Al parecer, los internos de la cárcel de Picaleña serían los responsables de estos hechos que ya dejan varias víctimas en Ibagué, de acuerdo a lo que manifestaron fuentes del Gaula; los delincuentes están encontrando más formas de delinquir aun estando entre rejas.

 

Los hechos

La semana pasada, unas personas contactaron al primo de la esposa del denunciante para realizar unos trabajos en la zona de Cocora, en la vereda La Linda, sector bastante alejado del caso urbano. No obstante, este familiar no podía realizar el trabajo, de modo que le dio el número del joven, quien aceptó el trabajo para la construcción de unos chiqueros para cerdos.
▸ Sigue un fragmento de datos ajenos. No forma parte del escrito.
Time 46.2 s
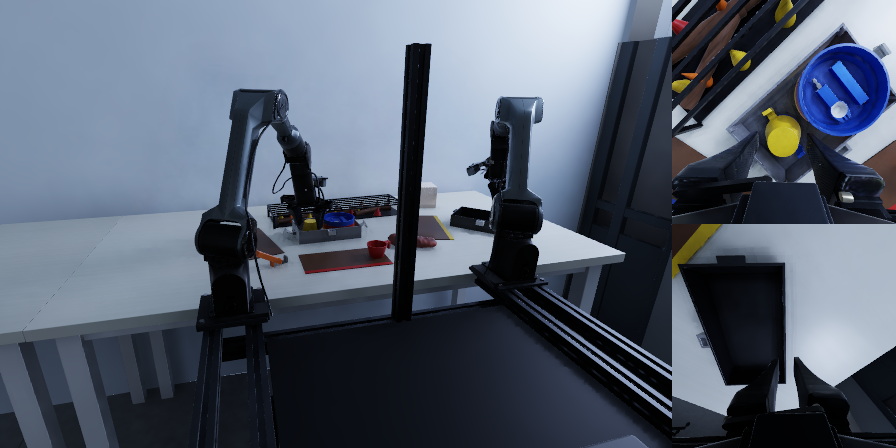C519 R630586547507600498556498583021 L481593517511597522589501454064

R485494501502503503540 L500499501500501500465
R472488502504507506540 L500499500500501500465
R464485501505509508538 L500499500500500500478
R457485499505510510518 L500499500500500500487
El sábado en la tarde partió rumbo al trabajo por el que se había comprometido vía telefónica, en compañía de su papá, sin imaginarse lo que estaba a punto de pasar. Cuando el GPS marcaba solo 30 metros al destino, recibió una llamada que le heló la sangre: “apenas íbamos llegando empezaron a llamarme. Llamen y llamen. Y yo contesté y dijeron ‘¿ustedes son los del carro azul, paren ese carro, paren. ¿Ustedes que hacen por acá? Les habla el comandante Marco del bloque 33 de las FARC. Lo que pasa es que este territorio está manejado por nosotros, ustedes están acá sin permiso. De dónde vienen y para donde van’. Y empezó a hablarnos a punta de gritos”, manifestó la víctima.
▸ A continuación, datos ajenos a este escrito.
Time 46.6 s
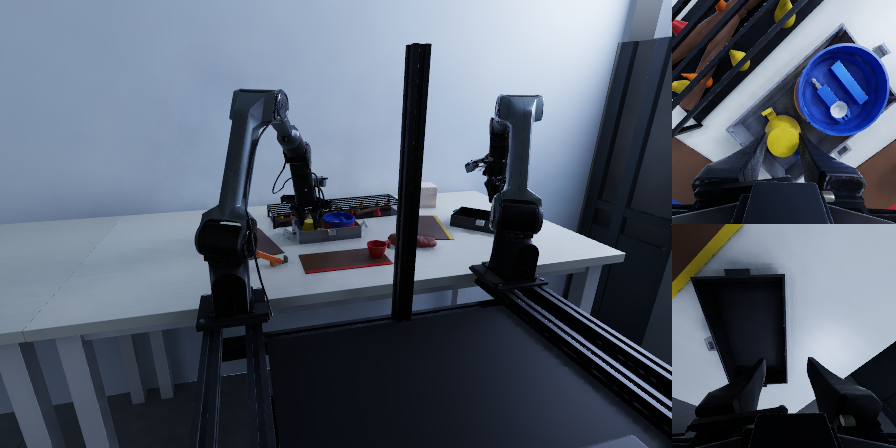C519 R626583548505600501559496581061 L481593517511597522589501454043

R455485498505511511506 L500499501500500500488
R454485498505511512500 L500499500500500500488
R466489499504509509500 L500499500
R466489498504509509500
A continuación, la persona en el teléfono siguió con amenazas de grueso calibre, mientras el ingeniero permanecía dentro del carro en medio de la zona rural con su padre. “Empezaron a meternos terror, que estábamos sin permiso, que tocaba sacar un permiso, que nos iban a multar”, no obstante, la amenaza más fuerte llegó en ese instante: “que nos iban a dejar retenidos por cuatro meses, que le habían ordenado al comando central que cuatro meses, o que pagáramos una multa”, dejándolos en completa angustia y momentáneamente secuestrados en el lugar, sin saber qué hacer, sin poder moverse al sentirse vigilados y amenazados.
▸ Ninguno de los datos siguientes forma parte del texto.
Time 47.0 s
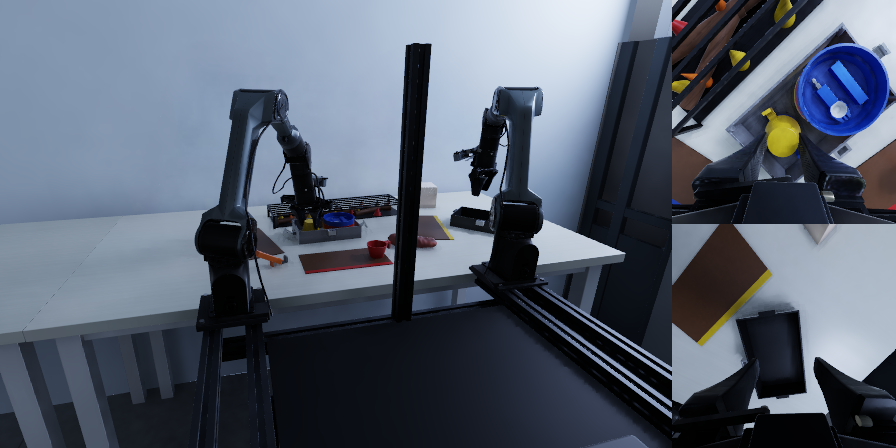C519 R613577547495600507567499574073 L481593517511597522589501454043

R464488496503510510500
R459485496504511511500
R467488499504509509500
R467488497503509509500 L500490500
El supuesto comandante de las FARC le manifestó que debían confirmar quienes eran y para ello debían darles el número de teléfono de algún familiar, para llamar y verificar la identidad. El joven, que tiene esposa y una hija, entregó el número telefónico de la hermana. “La llamaron, nos conectaron la llamada y empezaron a decirle ‘somos un reten del bloque 33 de las FARC, habla con el comandante Marco, ellos están aquí con nosotros pero no se preocupe que no le vamos a hacer daño’ y que era para verificar la información”, generando el pánico total en la hermana, a quien le pidieron 18 millones de pesos para el “rescate”, utilizando palabras completamente groseras e intimidantes.

Tanto el ingeniero como su padre, estuvieron retenidos en la vereda desde las 3 de la tarde hasta las 6 de la tarde, horas que se les hicieron eternas mientras los supuestos integrantes de las FARC extorsionaban a sus familiares y a ellos. “Nos dijeron que nos estaban mirando con francotiradores, y lo raro es que mi papá hacía algo y de una vez se daban cuenta. Por ejemplo, él sacaba el teléfono y de una vez decían ‘guarde ese teléfono’, pasaba una moto y mi papá llamaba para preguntarles y de una vez decían ‘usted a quien llama, quédese quieto, siga las órdenes’, entonces eso era lo que nos tenía atemorizados, que decían que nos tenían con francotirador y el chistecito de que íbamos a quedar secuestrados”, todos esos detalles lo hicieron pensar que no iba a volver a su casa, que nunca más iba a volver a ver a su familia.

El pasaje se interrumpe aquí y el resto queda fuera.